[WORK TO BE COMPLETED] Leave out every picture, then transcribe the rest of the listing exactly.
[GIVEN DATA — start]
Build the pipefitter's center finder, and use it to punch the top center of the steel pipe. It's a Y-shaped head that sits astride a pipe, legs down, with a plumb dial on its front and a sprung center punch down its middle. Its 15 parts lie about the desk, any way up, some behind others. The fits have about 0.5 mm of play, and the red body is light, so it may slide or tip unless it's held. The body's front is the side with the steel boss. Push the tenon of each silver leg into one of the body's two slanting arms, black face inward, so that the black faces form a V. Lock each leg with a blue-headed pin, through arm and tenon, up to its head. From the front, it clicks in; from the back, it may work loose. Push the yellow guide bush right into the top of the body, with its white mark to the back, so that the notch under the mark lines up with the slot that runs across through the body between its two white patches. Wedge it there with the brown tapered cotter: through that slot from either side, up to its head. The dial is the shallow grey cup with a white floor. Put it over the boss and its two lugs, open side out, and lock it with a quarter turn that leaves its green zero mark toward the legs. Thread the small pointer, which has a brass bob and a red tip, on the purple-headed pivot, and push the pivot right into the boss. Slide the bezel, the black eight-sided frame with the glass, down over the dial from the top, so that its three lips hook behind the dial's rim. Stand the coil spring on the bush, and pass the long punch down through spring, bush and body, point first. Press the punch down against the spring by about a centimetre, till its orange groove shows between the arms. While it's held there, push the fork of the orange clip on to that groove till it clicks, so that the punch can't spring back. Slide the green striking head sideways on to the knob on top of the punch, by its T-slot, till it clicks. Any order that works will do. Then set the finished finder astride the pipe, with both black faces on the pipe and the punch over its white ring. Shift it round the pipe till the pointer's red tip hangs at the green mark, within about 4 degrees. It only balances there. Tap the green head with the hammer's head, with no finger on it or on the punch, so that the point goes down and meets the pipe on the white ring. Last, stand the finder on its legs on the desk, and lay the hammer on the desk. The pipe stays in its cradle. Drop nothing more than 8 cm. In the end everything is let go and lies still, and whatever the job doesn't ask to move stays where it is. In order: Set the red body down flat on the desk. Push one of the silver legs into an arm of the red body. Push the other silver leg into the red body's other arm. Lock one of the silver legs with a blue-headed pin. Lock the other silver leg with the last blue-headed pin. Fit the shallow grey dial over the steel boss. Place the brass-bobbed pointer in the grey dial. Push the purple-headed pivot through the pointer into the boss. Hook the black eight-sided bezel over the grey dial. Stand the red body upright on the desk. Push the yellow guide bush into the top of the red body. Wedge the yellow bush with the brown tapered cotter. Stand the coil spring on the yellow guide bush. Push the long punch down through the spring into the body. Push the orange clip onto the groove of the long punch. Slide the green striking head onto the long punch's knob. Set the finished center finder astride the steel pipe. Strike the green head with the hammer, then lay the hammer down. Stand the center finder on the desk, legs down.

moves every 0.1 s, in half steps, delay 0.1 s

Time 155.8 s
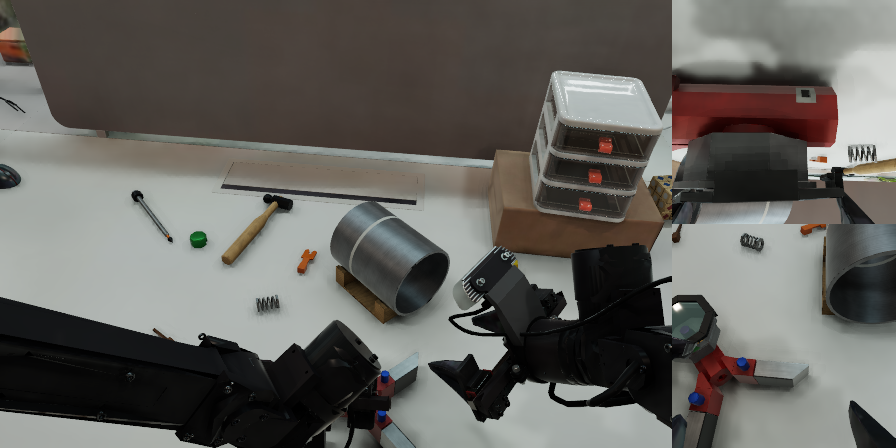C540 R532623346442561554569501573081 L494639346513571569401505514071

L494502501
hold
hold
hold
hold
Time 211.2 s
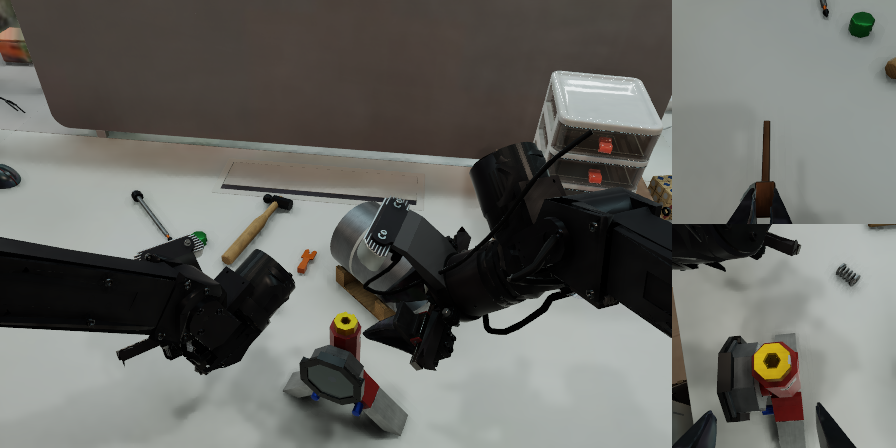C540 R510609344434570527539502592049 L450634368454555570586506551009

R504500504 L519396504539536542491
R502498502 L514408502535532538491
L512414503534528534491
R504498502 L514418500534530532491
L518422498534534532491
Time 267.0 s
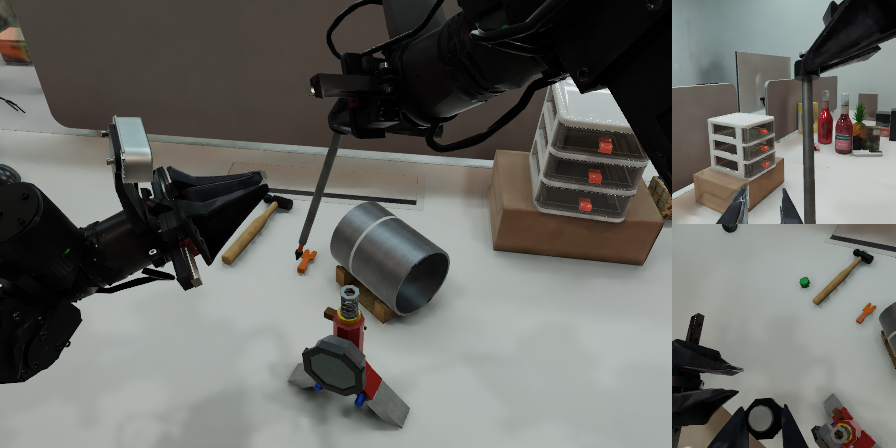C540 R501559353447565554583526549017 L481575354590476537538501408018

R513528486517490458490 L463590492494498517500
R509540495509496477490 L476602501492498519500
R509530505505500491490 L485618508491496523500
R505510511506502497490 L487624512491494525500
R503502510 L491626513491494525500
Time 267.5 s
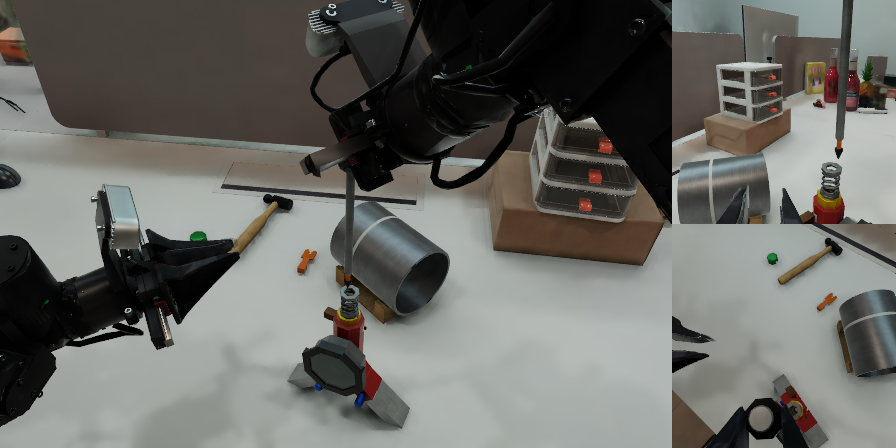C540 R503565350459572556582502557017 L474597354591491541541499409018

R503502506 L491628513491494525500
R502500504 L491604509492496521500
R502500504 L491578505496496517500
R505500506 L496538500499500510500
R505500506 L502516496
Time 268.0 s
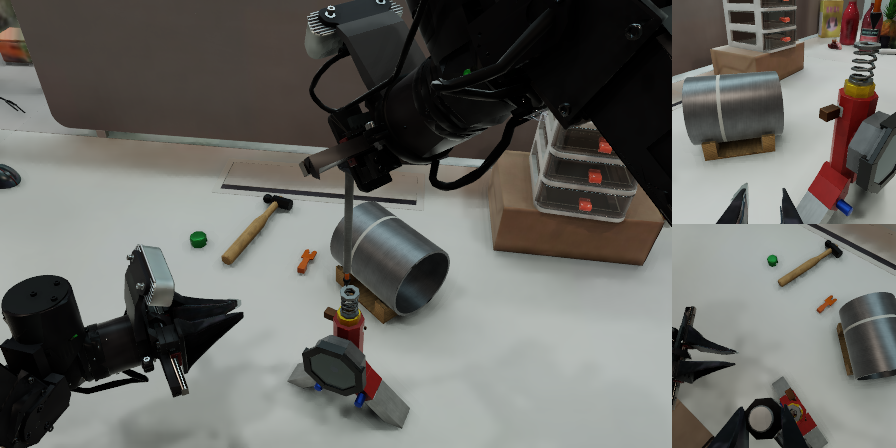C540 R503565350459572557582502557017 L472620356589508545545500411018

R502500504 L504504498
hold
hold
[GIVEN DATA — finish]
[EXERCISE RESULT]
Build the pipefitter's center finder, and use it to punch the top center of the steel pipe. It's a Y-shaped head that sits astride a pipe, legs down, with a plumb dial on its front and a sprung center punch down its middle. Its 15 parts lie about the desk, any way up, some behind others. The fits have about 0.5 mm of play, and the red body is light, so it may slide or tip unless it's held. The body's front is the side with the steel boss. Push the tenon of each silver leg into one of the body's two slanting arms, black face inward, so that the black faces form a V. Lock each leg with a blue-headed pin, through arm and tenon, up to its head. From the front, it clicks in; from the back, it may work loose. Push the yellow guide bush right into the top of the body, with its white mark to the back, so that the notch under the mark lines up with the slot that runs across through the body between its two white patches. Wedge it there with the brown tapered cotter: through that slot from either side, up to its head. The dial is the shallow grey cup with a white floor. Put it over the boss and its two lugs, open side out, and lock it with a quarter turn that leaves its green zero mark toward the legs. Thread the small pointer, which has a brass bob and a red tip, on the purple-headed pivot, and push the pivot right into the boss. Slide the bezel, the black eight-sided frame with the glass, down over the dial from the top, so that its three lips hook behind the dial's rim. Stand the coil spring on the bush, and pass the long punch down through spring, bush and body, point first. Press the punch down against the spring by about a centimetre, till its orange groove shows between the arms. While it's held there, push the fork of the orange clip on to that groove till it clicks, so that the punch can't spring back. Slide the green striking head sideways on to the knob on top of the punch, by its T-slot, till it clicks. Any order that works will do. Then set the finished finder astride the pipe, with both black faces on the pipe and the punch over its white ring. Shift it round the pipe till the pointer's red tip hangs at the green mark, within about 4 degrees. It only balances there. Tap the green head with the hammer's head, with no finger on it or on the punch, so that the point goes down and meets the pipe on the white ring. Last, stand the finder on its legs on the desk, and lay the hammer on the desk. The pipe stays in its cradle. Drop nothing more than 8 cm. In the end everything is let go and lies still, and whatever the job doesn't ask to move stays where it is. In order: Set the red body down flat on the desk. Push one of the silver legs into an arm of the red body. Push the other silver leg into the red body's other arm. Lock one of the silver legs with a blue-headed pin. Lock the other silver leg with the last blue-headed pin. Fit the shallow grey dial over the steel boss. Place the brass-bobbed pointer in the grey dial. Push the purple-headed pivot through the pointer into the boss. Hook the black eight-sided bezel over the grey dial. Stand the red body upright on the desk. Push the yellow guide bush into the top of the red body. Wedge the yellow bush with the brown tapered cotter. Stand the coil spring on the yellow guide bush. Push the long punch down through the spring into the body. Push the orange clip onto the groove of the long punch. Slide the green striking head onto the long punch's knob. Set the finished center finder astride the steel pipe. Strike the green head with the hammer, then lay the hammer down. Stand the center finder on the desk, legs down.

moves every 0.1 s, in half steps, delay 0.1 s

Time 155.8 s
C540 R532623346442561554569501573081 L494639346513571569401505514071

L494502501
hold
hold
hold
hold
Time 211.2 s
C540 R510609344434570527539502592049 L450634368454555570586506551009

R504500504 L519396504539536542491
R502498502 L514408502535532538491
L512414503534528534491
R504498502 L514418500534530532491
L518422498534534532491
Time 267.0 s
C540 R501559353447565554583526549017 L481575354590476537538501408018

R513528486517490458490 L463590492494498517500
R509540495509496477490 L476602501492498519500
R509530505505500491490 L485618508491496523500
R505510511506502497490 L487624512491494525500
R503502510 L491626513491494525500
Time 267.5 s
C540 R503565350459572556582502557017 L474597354591491541541499409018

R503502506 L491628513491494525500
R502500504 L491604509492496521500
R502500504 L491578505496496517500
R505500506 L496538500499500510500
R505500506 L502516496
Time 268.0 s
C540 R503565350459572557582502557017 L472620356589508545545500411018

R502500504 L504504498
hold
hold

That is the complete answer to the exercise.